(Alex Ross's article appeared in the New Yorker, 1/23.) 

Benjamin Franklin Wedekind, the iconoclastic author of “Spring Awakening” and the Lulu plays, had trouble deciding whether he was German or American. His parents, a gynecologist and a singer, were German expatriates who met and were married in San Francisco, then returned to Germany just before Wedekind was born in 1864. Although he never set foot in America, he purveyed a vaguely American style, going by Frank and adopting a streetwise look. Scholarship suggests that his attitude toward his lost homeland wavered between admiration and contempt: he prized the ideal of a free, open society, yet excoriated the greed and folly to which that society seemed prone. His work remains relevant.
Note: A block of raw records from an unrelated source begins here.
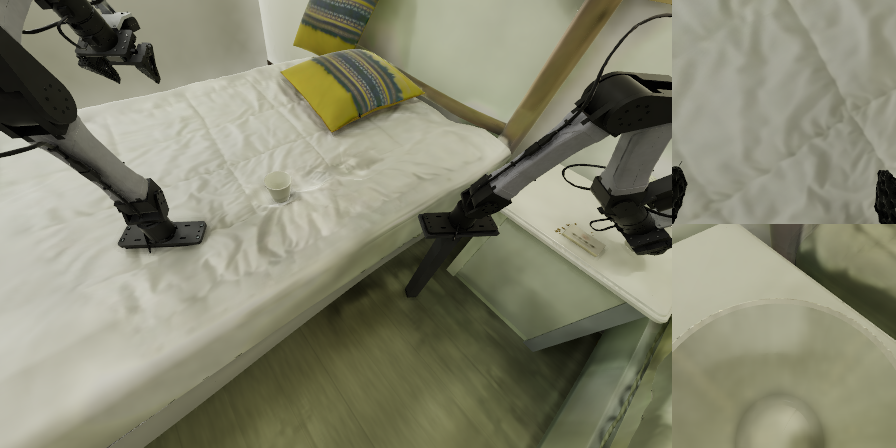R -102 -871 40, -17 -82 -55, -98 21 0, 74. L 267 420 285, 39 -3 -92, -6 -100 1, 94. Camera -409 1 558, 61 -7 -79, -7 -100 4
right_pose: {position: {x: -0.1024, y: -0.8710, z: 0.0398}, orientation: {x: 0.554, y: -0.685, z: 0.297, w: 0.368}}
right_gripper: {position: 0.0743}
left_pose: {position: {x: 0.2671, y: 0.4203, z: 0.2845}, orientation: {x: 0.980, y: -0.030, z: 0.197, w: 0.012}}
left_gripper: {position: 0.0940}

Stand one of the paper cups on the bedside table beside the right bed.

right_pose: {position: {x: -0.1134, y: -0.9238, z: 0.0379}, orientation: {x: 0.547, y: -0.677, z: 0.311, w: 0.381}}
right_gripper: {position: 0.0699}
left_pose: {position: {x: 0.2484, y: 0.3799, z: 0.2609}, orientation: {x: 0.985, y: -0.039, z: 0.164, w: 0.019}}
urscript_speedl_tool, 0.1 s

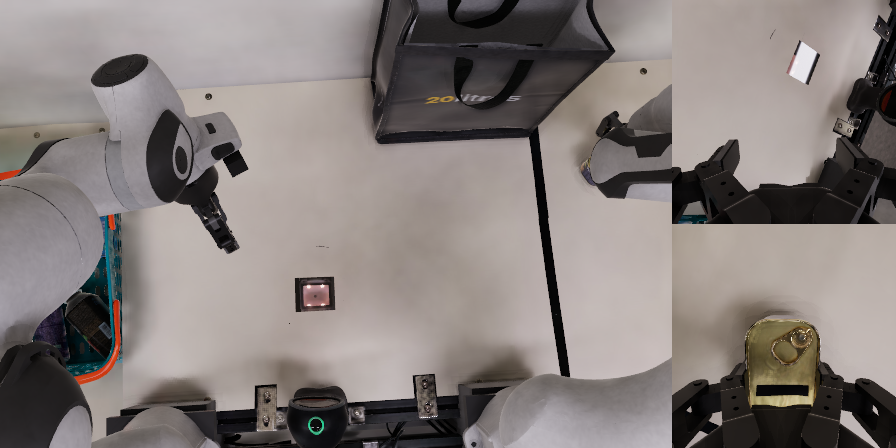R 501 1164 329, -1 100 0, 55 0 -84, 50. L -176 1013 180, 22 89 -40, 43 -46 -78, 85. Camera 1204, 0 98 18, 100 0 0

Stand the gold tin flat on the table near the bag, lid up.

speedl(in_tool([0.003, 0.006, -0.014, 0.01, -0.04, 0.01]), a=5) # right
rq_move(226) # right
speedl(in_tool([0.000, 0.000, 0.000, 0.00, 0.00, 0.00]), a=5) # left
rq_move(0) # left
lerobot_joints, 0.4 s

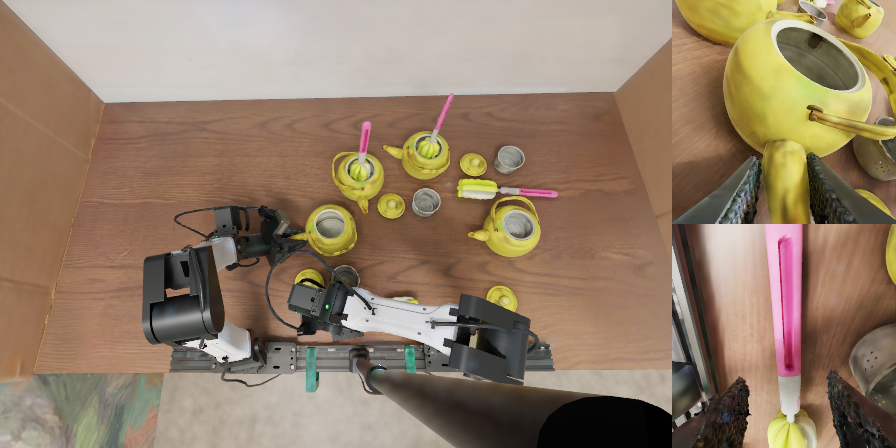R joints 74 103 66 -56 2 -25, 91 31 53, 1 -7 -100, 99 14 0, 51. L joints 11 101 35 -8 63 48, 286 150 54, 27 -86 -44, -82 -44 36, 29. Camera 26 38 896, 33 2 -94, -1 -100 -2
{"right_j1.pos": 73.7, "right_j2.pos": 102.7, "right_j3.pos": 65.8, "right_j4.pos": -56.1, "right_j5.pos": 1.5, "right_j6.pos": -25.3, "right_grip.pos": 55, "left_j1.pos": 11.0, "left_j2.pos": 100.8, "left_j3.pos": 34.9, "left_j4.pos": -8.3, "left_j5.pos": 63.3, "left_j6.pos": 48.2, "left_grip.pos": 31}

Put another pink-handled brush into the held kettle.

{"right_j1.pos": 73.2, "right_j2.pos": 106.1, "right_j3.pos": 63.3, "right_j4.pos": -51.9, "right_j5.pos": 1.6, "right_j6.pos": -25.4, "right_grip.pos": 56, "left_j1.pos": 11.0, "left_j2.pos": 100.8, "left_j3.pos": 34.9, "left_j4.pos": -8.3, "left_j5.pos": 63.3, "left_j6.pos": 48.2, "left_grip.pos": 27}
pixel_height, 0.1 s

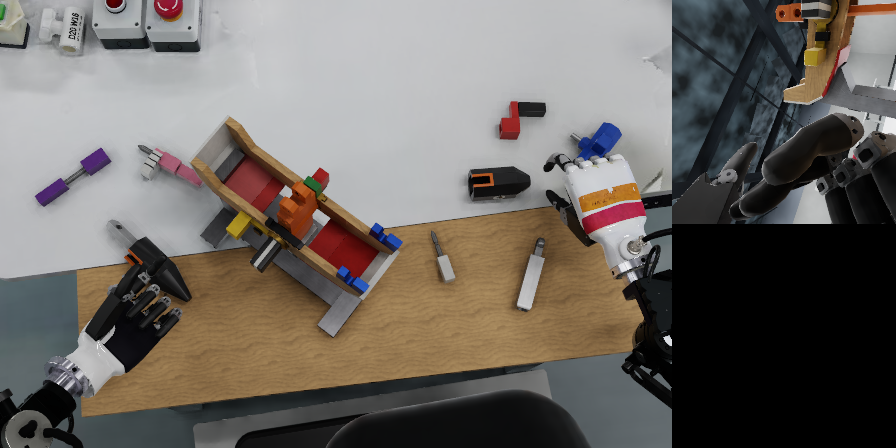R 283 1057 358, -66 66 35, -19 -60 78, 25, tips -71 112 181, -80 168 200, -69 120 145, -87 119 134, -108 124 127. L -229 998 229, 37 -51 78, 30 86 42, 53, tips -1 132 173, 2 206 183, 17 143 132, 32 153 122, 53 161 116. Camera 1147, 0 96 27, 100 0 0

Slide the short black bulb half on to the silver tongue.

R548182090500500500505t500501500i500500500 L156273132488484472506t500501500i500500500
The Metropolitan Opera is presenting a new production, by the South African artist William Kentridge, of Alban Berg’s 1935 masterpiece “Lulu,” while Steven Sater and Duncan Sheik’s 2006 musical adaptation of “Spring Awakening” is back on Broadway, in a version by the Los Angeles company Deaf West. In both works, as in the source plays, characters speak of fleeing to America as disaster looms. Countess Geschwitz, Lulu’s lesbian friend, proposes that they abscond across the ocean; the flailing schoolboy Moritz Stiefel begs for money to make the trip. America is the final illusion of sinking souls.